BEIRUT — The U.S.-led coalition and local officials said Saturday that Syrian Islamic State fighters and civilians will be allowed to evacuate Syria’s Raqqa, in a deal that signals the imminent capture of the city but flouts earlier U.S. protests of negotiating safe exits for the extremist group.

Foreign fighters will be excluded from the evacuation deal, the coalition said.

The Syrian military also announced that its forces and allied fighters have seized the town of Mayadeen, an Islamic State stronghold in the country’s east.

With the fall of Mayadeen and retaking of Raqqa, Islamic State fighters are losing two of their last strongholds in Syria as their self-declared caliphate crumbles.

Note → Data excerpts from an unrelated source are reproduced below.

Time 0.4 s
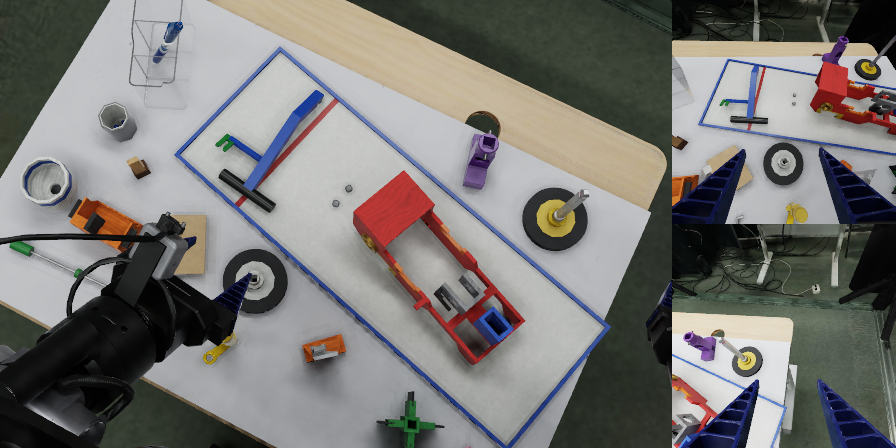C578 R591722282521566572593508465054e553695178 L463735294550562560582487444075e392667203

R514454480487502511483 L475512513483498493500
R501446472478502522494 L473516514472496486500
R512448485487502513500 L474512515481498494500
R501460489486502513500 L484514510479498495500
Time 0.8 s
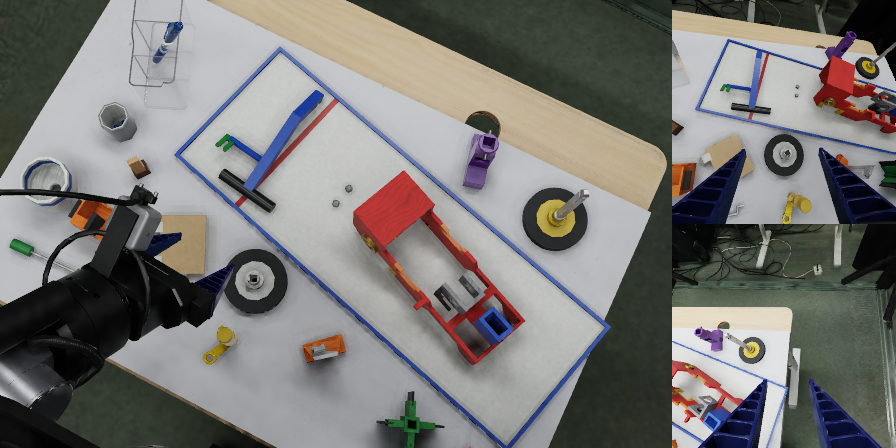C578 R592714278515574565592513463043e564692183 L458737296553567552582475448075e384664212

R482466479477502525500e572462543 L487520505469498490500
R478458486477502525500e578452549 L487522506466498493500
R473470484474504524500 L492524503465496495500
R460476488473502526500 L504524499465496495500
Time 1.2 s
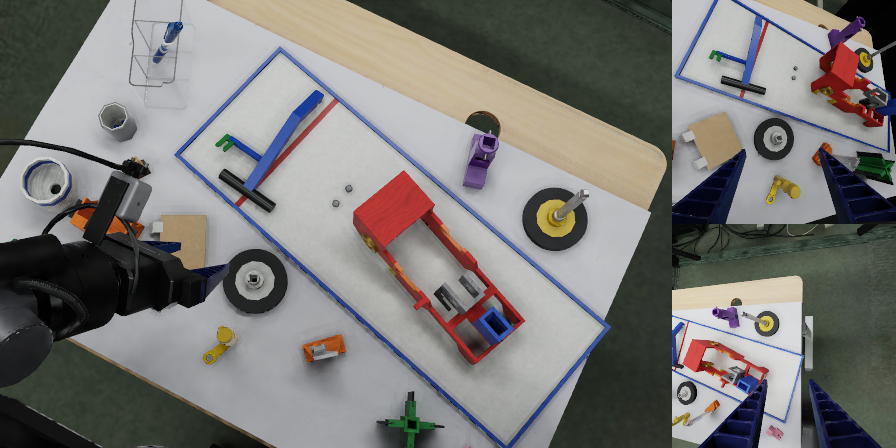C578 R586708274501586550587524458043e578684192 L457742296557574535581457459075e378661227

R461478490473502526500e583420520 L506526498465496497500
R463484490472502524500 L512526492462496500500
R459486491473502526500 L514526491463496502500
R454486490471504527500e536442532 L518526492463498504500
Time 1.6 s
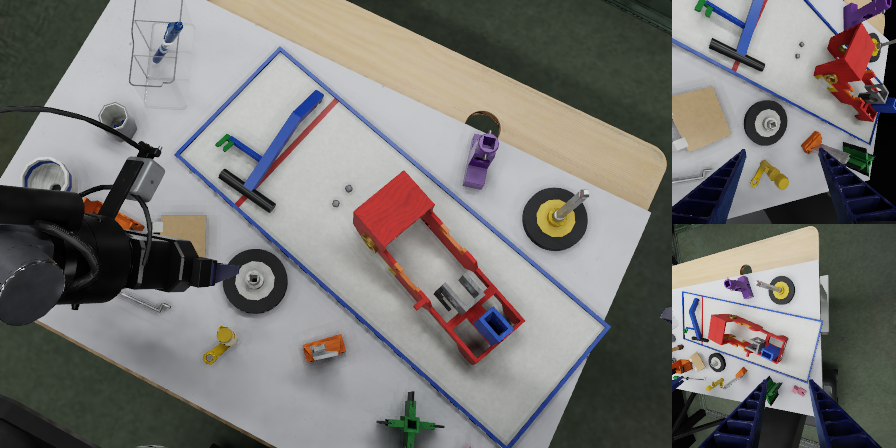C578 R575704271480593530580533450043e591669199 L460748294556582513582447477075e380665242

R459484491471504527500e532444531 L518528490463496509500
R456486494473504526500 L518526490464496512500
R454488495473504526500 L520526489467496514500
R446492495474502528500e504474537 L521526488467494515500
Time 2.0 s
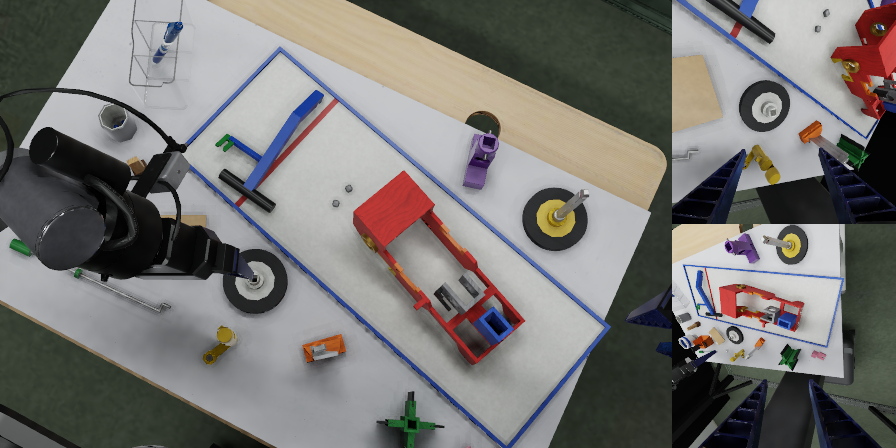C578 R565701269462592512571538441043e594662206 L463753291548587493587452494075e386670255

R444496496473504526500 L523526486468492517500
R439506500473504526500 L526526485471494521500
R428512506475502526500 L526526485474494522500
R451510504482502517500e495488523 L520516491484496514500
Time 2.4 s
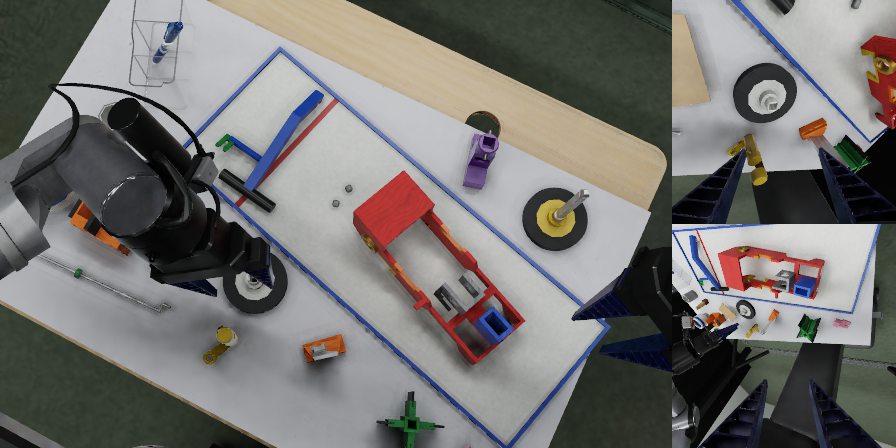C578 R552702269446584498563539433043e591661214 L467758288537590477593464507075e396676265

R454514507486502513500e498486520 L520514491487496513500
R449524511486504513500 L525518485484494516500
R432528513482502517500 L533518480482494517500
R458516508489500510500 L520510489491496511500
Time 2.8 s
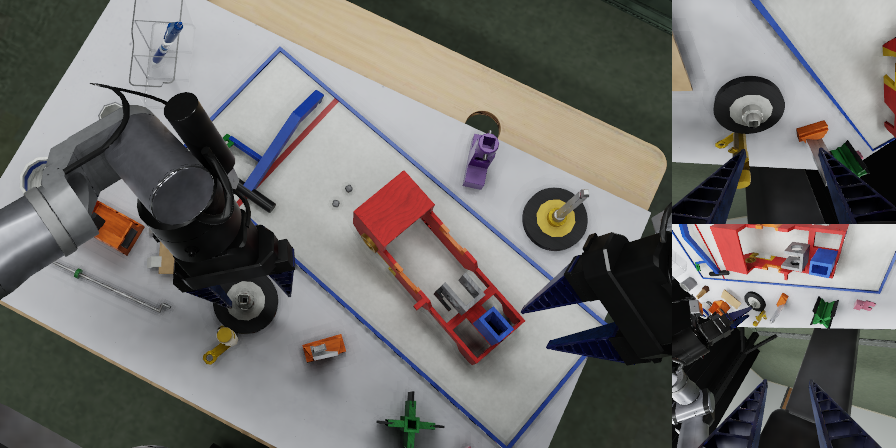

The militants are currently besieged in the city of Deir el-Zour, leaving them with one last major urban bastion, the strategic town of Boukamal, on the border with Syria and Iraq.

Over the past months, Mayadeen had become a refuge for the Islamic State’s leadership as they faced an intense crackdown in Syria and Iraq.

Mayadeen, on the western bank of the Euphrates River, was also a major node in the race for control of the oil-rich eastern Deir el-Zour province that straddles the border with Iraq. Washington fears advances by Syrian troops and allied fighters could help Iran expand its influence across the region and establish a “Shiite corridor” of land links from Iraq to Lebanon, and all the way to Israel. Iran backs militias fighting alongside the Syrian military.

Diverting fighters from the battle for Raqqa, the U.S.-backed Syrian Democratic Forces made a bid for the province to secure territories there, focusing on securing the Iraq border, still mostly controlled by the Islamic State.